SF: Like many of my other performance pieces it developed organically as I worked on it. I was excited to use a CNC plasma cutter for the first time and I experimented on cutting one continuous organic line on a full 4-foot by 8-foot sheet of steel. It was challenging as the heat kept springing up the metal, but after a few restarts it was successful. I then started to shape the steel with an anvil and hammer, transforming the surface into a more organic form.
My scoliosis was not happy, and I was angry, why was it acting up? Oh, I had been sitting on an anvil hammering steel for three weeks. It was a real moment when I saw the connection between by body and my sculpture practice. I saw the impact my body had on the piece and the impact it had on me in return. It felt like a conversation, and I thought this is it. I constructed a back harness and used wires to connect myself to the piece. It became an hour and fifteen-minute performance. When I moved the whole piece moved and as I hammered on the steel form, I could feel the vibrations through the wire. One viewer commented, “it sounded like the bells of hell,” as the steel clanged off other strands and it dragged across the concrete. The performance put in perspective how restricted I feel sometimes in my body and its limitations, but also recognize that if I do not acknowledge and accommodate those limitations, I am ultimately unproductive.
AAS: Shelby, you have really been busy that last few years with solo shows and group exhibitions. What is next for you?
SF: Exciting things! I was recently picked up by The Artist Collective in Rogers, Arkansas and could not be more pleased. During their recent, “Art is Back,” opening I was able to meet all the other represented artists and I feel humbled to have my work shown alongside them. Osteoporosis Chair, Osteoporosis Ladder, and Consumption are currently on view there.

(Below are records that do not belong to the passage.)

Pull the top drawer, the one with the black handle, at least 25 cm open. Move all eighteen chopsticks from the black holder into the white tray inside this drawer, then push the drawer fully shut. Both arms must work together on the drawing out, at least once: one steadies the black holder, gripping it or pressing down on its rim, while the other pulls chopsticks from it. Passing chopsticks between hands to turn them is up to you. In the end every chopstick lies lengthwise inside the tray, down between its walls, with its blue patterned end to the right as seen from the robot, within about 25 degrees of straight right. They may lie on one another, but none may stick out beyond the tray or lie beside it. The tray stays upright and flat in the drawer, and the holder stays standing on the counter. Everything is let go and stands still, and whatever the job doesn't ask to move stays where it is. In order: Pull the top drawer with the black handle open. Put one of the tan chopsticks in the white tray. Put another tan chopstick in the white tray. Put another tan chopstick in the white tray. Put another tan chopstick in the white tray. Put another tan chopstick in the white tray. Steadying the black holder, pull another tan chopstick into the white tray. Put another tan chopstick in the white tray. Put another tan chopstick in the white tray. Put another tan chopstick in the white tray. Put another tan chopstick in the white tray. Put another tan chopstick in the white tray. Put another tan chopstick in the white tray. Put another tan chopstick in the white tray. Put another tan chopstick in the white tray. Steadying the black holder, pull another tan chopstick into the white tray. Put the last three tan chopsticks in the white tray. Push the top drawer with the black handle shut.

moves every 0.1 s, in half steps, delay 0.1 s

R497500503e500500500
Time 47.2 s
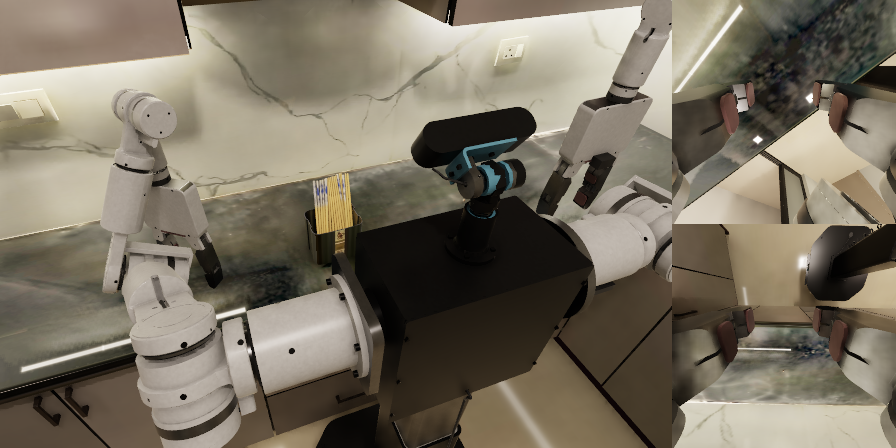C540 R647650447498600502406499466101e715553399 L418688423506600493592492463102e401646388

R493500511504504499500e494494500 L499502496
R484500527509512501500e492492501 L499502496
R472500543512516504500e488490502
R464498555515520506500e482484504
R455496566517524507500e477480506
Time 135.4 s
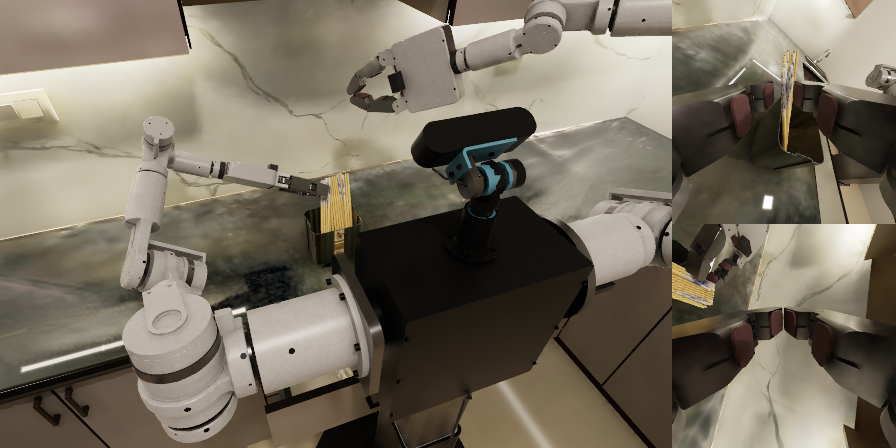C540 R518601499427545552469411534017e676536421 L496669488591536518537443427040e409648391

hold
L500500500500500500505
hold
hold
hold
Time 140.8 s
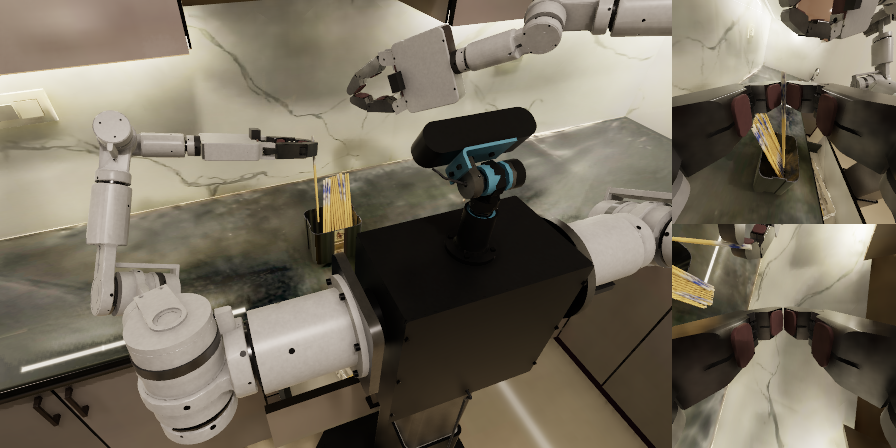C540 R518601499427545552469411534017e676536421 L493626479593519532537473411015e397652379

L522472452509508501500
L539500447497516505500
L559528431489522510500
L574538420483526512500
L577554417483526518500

Gut Feeling: Segment 3 was selected for Walton Arts Center's first-ever regional art exhibition, "Our Art, Our Region, Our Time". The show opening is September 30 from 6-8 pm and runs through November 5. I installed my piece a few weeks ago and I am thrilled to have my work alongside so many heavy hitters. It will also be the first time Gut Feeling has been curated into a group show. I am excited to see everything come together.

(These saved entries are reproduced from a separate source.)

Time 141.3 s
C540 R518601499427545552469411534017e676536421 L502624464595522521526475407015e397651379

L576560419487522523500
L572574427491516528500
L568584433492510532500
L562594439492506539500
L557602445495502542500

I am also a part of the Emerge 3 program by Interform. The cohort consists of myself and 5 other designers. Throughout the 4-month program we will be honing our fashion designing skills through collaboration, training, and mentorship from regional and national creators. The result will be my very own wearable art fashion line consisting of 8-10 pieces that will walk the Northwest Arkansas runway in spring 2022. I am very humbled to be a part of such a diverse program with designers from across the globe each with unique design backgrounds. As a sculptor it has been challenging to branch out into textiles and wearables, but I am ecstatic to have my work directly engage with the body since it is all about the body.